For what seemed like far too long, the CASB industry orbited the Fortune 500 and their complex architectural needs and “sky high” expectations. But now, underserved industries and smaller companies are getting CASB solutions designed just for them.
The CASB market has transformed from its early days in 2014 when it leveraged legacy technology concepts such as proxies, gateways, and endpoint agents to the more streamlined cloud-native API architecture of today. The “CASB 1.0” approach was about controlled access to cloud applications to meet the specific needs of a niche audience such as the Fortune 500, whereas today’s API approach (dare I say “CASB 2.0”?) meets the need of a much broader market. Now CASB is more about providing deep visibility to mainstream applications such as cloud-based email alongside file sharing and cloud storage apps like Google G Suite and Microsoft Office 365.
Industry giants finally woke up and pivoted downstream. In the past year, there were major acquisitions, big product shifts, and, most importantly, more sources of demand. We believe the acronym “CASB” now represents “Cloud Application Security Business” (it makes more sense, right?).
At the beginning of 2017, Forcepoint, a firewall and content filtering provider, acquired Skyfence from Imperva. Skyfence’s CASB complements Forcepoint’s technology so that data that is in the cloud and on-premise will be secured by a single platform with more reach.

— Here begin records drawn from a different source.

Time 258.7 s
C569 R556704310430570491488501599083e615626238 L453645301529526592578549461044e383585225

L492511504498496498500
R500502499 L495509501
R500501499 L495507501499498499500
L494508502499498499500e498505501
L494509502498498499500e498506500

Then at the end of the year, McAfee announced its plan to acquire Skyhigh Networks. Since other security providers acquired CASBs in previous years, including Microsoft (Adallom), Symantec (Blue Coat), and Cisco (CloudLock), McAfee was one of the last major security players to enter the fray. The late entry was due in part to McAfee being spun-off from Intel earlier in the year.

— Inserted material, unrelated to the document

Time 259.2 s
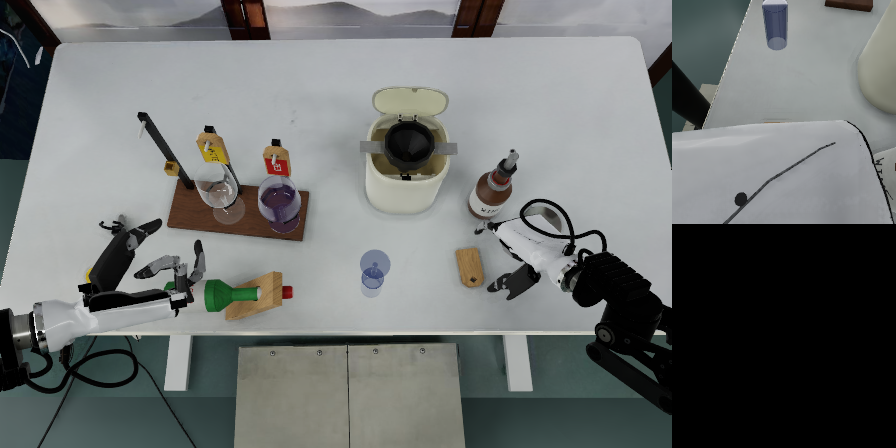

While many of the original vendors are now gone, several players in the CASB space remain independent, including BitGlass, CensorNet, CipherCloud, Netskope, and, of course, us here at ManagedMethods.
CASB Product Shifts
One of the more interesting developments in the CASB space is how the landscape itself is changing. Early CASB providers that initially targeted Fortune 500 companies are struggling with growth as downstream sales prove more challenging to them. Due to complex architectural requirements, impact on the end-user experience and unattractive pricing, small and midsize enterprises are passing on the “CASB 1.0” platforms and seeking out platforms that address their specific needs, or they just settle on their existing security infrastructure and hope for the best.

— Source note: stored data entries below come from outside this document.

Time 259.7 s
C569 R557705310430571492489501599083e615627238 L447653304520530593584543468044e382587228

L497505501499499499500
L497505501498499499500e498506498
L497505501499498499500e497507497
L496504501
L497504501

API-based CASB architecture took over in 2017 and became the preferred method to address cloud security because of easier deployment, granular control, and zero impact on the user experience. Additionally, cloud email apps like Office 365 Mail and Google Gmail came front and center into the cloud security market as more organizations continued to migrate from legacy on-prem email systems to these cloud offerings. We recognized this trend early on and were the first CASB vendor to integrate into support for Gmail and Office 365 Mail alongside our other API integrations. Other vendors like Palo Alto Networks and Skyhigh Networks followed up with their own cloud email product extensions later in 2017. We expect more to follow. We are also starting to witness legacy email security vendors tiptoeing into the CASB market, but without much impact, as they lack the ability to go beyond their email gateway and integrate directly into the cloud apps themselves, leaving them in a similar position as many of the early “CASB 1.0” vendors.
Another interesting development is vendors that are trying to provide CASB-like features without actually being a CASB. Some of these vendors are merely acting as a shim that connects cloud apps to other vendors’ security products, and don’t do anything on their own other than make your security stack bigger, more expensive, and increasingly complicated.
In the beginning, CASBs all clamored for business from the Fortune 500, but the market quickly peaked and waned. Constant evolutions, shifts in demand, and acquisitions make it difficult to know if you are headed in the right direction. We have always believed there is a major opportunity for the CASB market in the small and midsize businesses that have already made the shift to cloud apps.